A national organization that supports oil and gas leaseholders is furious that Pennsylvania legislators passed a bill that its members claim would allow forced pooling in the state. They are urging people to contact Gov. Tom Corbett to get a veto.

According to the Pennsylvania chapter of the National Association of Royalty Owners (NARO), the group was repeatedly told over the last two weeks that SB 259, which passed on Sunday, did not contain a provision allowing forced pooling.

SB 259 and a second bill, HB 1414, both contain language, labeled as Section 2.1, which addresses apportionment. The bills stipulate that “where an operator has the right to develop multiple contiguous leases separately, the operator may develop those leases jointly by horizontal drilling unless expressly prohibited by a lease.”
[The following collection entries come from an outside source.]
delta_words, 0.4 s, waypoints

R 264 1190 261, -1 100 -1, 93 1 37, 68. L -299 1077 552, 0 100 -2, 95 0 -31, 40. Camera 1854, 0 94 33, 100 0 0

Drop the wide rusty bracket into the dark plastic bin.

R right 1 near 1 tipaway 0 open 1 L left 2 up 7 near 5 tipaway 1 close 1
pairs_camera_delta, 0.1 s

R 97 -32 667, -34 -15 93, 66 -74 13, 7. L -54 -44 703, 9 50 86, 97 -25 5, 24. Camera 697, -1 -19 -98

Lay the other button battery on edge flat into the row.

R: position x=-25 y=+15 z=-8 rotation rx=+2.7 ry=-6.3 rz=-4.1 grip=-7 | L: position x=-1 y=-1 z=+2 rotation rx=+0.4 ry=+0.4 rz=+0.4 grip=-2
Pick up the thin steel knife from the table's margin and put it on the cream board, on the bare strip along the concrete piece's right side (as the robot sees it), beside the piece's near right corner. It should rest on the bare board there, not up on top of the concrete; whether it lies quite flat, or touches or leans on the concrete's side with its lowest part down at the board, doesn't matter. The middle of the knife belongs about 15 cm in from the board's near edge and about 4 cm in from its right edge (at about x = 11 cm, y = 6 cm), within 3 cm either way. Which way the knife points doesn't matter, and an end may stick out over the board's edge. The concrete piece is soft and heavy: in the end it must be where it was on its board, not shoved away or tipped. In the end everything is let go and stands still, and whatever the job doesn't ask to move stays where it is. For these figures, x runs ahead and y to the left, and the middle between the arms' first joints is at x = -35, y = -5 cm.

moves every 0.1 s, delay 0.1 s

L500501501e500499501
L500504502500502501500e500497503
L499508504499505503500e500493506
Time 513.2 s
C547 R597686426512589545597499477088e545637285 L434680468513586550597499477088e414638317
The section continues, saying that “in determining the royalty where multiple contiguous leases are developed, in the absence of an agreement by all affected royalty owners, the production shall be allocated to each lease in such proportion as the operator reasonably determines to be attributable to each lease.”

Dale Tice, an attorney with the firm Marshall, Parker & Associates LLC, said NARO was surprised the language contained in Section 2.1 was added to the bills. He said many landowners hold old oil and gas leases that allowed pooling of formations below the Onondaga Horizon, but not the Marcellus Shale. Others hold oil leases now held by shallow gas production with vertical wells, but which don’t include a pooling provision and pay the state’s minimum royalty of 12.5%.

“In order to include these leases in a Marcellus production unit, the gas company has to negotiate an amendment to the lease in allowing pooling of the Marcellus formation,” Tice said in a statement posted on NARO’s website. “This negotiation provides the landowner an opportunity to negotiate a better lease with a higher royalty and increased landowner protection…”

“My concern is that Section 2.1 may be construed to allow these old leases that don’t have a pooling provision — but don’t expressly prohibit it — to be included in [a] production unit that will be developed with horizontal drilling, without the lessor’s agreement to amend the lease to allow Marcellus pooling,” Tice said.

If that happens, Tice said the Pennsylvania General Assembly “will have effectively eliminated the impacted landowners’ ability to negotiate landowner-friendly terms or a higher royalty into a lease amendment.”

Trevor Walczak, vice president of NARO’s Pennsylvania chapter, also railed against Section 2.1. “This provision has no place in this bill,” Walczak said. “If the legislature wants to expand our antiquated and predatory pooling laws, we should do it in the light of day with the people who will be most affected, not behind closed doors with the people who will benefit the most by it.

“This is the fox watching the hen house. It’s bad business and bad politics.”

SB 259 passed the state Senate unanimously on Feb. 5, 50-0. It was then sent to the state House of Representatives, and referred to the House Environmental Resources and Energy Committee. The committee amended the bill and passed it, 24-1, on June 25. The amended bill then passed the House on June 28 (167-33), and the Senate on June 30 (48-2), before being sent to Gov. Tom Corbett for his signature.

HB 1414 unanimously passed the House on June 11, 200-0, but it was not introduced in the Senate.

Steve Forde, spokesman for the Marcellus Shale Coalition (MSC), told NGI’s Shale Daily that SB 259 was designed to give royalty owners more information, and to add transparency to the royalty payment process by categorizing various deductions.

“Additionally, this piece of legislation provides for ongoing development of existing leases in the most efficient and environmentally sensitive manner while guaranteeing fair compensation to the landowner,” Forde said Tuesday. “The MSC supports this bill, as it will provide royalty owners with additional information, while also addressing challenges with existing leases that already allow for natural gas development.”

In a statement to NGI’s Shale Daily, SB 259’s primary sponsor, State Sen. Gene Yaw (R-Lycoming), said Section 2.1 was added during House deliberations.

“This language has no relation to forced pooling, as some have suggested,” Yaw said Tuesday. “It simply allows for combining properties already leased by the same company into a larger tract. In other words, one company must own 100% of the leases involved. This will dramatically reduce the amount of surface disturbance while still allowing the royalty owner an opportunity to more efficiently develop their mineral interests.”

It was unclear if Corbett would sign the bill. The Republican governor has been a vocal opponent of forced pooling, dubbing it “private eminent domain” (see Shale Daily, April 27, 2011).